In this age of Information Technology, organizations have different kinds of Computer Systems in place to manage their day to day activities as well as to define their long term goals and strategies to maximize their profits, in the process reducing the Administrative and Operational overheads. Classifying broadly, there are two major types of systems: the Online Transaction Processing Systems (OLTP) and the Online Analytical Processing Systems (OLAP).
OLTP systems have more to do with the day-to-day activities of an organization viz. the Transactions that take place on a daily basis. As an example, we can think of the Online Ticketing system of a Theme Park where, customers visit a website of the Theme Park, and after browsing the various options for availability of tickets they purchase tickets for themselves. Now, a single purchase of tickets constitutes a Transaction and involves the following number of activities – getting the current stock and the rates of tickets, displaying the current stock and rates to the customer, reducing the stock of tickets based on the quantity bought by the customer; and then there is the financial part to the transaction of processing the payment. Now for a popular theme park like Disneyland or Universal Studios, there may be a million or more number of customers visiting their websites and an equal number doing purchases. An OLTP system’s job is to enable these kinds of Transactions, and a good one should be capable of handling a large number of transactions simultaneously, wherein, the response time of the website should not vary even with large number of customers accessing it simultaneously, and performing transactions. Think of it, if the first customer can complete his purchase in say, 5 minutes, and the ten thousandth or the millionth customer takes more than 30 minutes, how much frustrating would it be to these two customers? Wouldn’t they just abandon the thought of purchasing tickets online? Would this not result in a loss of revenue for the theme parks (many customers do not want to stand in line to buy tickets)? No wonder then, not just theme parks, even other organizations like those that trade in various kinds of products, Financial Companies, Banks have spent huge amounts of money in developing and maintaining an efficient Online Transaction Processing system.

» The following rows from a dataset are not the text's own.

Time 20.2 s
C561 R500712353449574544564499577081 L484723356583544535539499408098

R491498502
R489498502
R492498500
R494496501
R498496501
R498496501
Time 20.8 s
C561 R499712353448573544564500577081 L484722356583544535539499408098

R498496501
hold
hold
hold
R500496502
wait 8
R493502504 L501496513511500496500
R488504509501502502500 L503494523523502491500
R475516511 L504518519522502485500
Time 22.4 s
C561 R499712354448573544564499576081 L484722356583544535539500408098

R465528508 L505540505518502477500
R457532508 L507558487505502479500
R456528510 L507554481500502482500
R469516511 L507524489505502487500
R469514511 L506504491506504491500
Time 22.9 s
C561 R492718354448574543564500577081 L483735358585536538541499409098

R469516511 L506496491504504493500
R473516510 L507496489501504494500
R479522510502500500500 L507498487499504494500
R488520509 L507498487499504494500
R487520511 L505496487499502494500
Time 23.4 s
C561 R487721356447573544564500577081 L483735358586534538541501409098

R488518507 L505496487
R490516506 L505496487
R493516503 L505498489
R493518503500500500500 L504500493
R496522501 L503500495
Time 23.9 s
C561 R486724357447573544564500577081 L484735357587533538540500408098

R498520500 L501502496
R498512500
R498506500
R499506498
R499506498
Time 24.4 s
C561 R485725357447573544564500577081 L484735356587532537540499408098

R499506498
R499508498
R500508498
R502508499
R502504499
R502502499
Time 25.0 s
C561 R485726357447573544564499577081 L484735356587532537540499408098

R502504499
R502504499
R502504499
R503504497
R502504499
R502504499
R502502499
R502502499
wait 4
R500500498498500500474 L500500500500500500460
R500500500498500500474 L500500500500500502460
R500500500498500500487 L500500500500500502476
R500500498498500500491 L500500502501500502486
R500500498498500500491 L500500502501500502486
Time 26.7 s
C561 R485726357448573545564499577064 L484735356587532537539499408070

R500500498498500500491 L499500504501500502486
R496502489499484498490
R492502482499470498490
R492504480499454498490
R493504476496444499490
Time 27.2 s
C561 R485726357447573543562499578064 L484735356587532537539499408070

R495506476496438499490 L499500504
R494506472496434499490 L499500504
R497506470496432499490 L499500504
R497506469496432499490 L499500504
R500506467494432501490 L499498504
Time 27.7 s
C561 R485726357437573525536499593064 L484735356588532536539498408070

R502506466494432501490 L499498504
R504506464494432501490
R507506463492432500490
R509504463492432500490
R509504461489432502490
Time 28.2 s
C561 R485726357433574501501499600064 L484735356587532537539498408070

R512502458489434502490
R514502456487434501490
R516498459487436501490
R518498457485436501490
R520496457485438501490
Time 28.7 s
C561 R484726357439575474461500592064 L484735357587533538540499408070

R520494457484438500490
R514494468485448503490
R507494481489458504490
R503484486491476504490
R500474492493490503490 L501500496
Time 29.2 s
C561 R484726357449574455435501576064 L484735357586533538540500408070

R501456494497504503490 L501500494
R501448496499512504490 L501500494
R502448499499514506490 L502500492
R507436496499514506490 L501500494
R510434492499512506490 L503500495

In India, companies and organizations have caught up with the trend of going online and managing online Transactions just recently, a trend that had gained popularity world over much before. The world over, United States in particular, that always has the leading edge in technology, has taken to use the Data collected in an OLTP system in making informed decisions to formulate strategies that would attract more customers and maximize their profits. This brings in to the picture an Online Analytical Processing System (OLAP for short). The major and only concern of an OLAP system is handling complex Mathematical and Statistical formulas within a fraction of a second, and that too in large numbers. These calculations throw up results that would be used by Analysts and Decision Makers within an organization to analyze the results, and come up with suggestions to the Management in taking decisions that would help them in doing away with schemes and plans that are non-revenue generating, and at the same time investing in schemes that would increase profits and customer patronage. Consider our previous example of Theme Parks. Say, Disneyland has different schemes for different groups of customers based on various criteria like Age, the Region a customer belongs to, and various such factors. To analyze the sales of tickets to each such group and target specific groups for promotions, the Analysts and Decision Makers would need Aggregated and Summarized Data wherein, the Aggregations and Summary would be done at different levels in a hierarchy, say for example, the first level of aggregations would be Age, and on top of that, Region would be another level meaning, for a particular Age Group, say Teenagers, which Region fares better in terms of sales. This is just one set of information that may be useful. There may be a need for other such sets of Data. If we try to get this Data from an OLTP system, it would be a real test of our patience. The structure of OLTP systems do not support faster processing of data to generate Aggregations and Summaries, the reason being they are purely Relational in nature. For Analytical Data, we need a technology that would support calculations and retrieval of data at a blazing speed, and that’s where the OLAP tools come in.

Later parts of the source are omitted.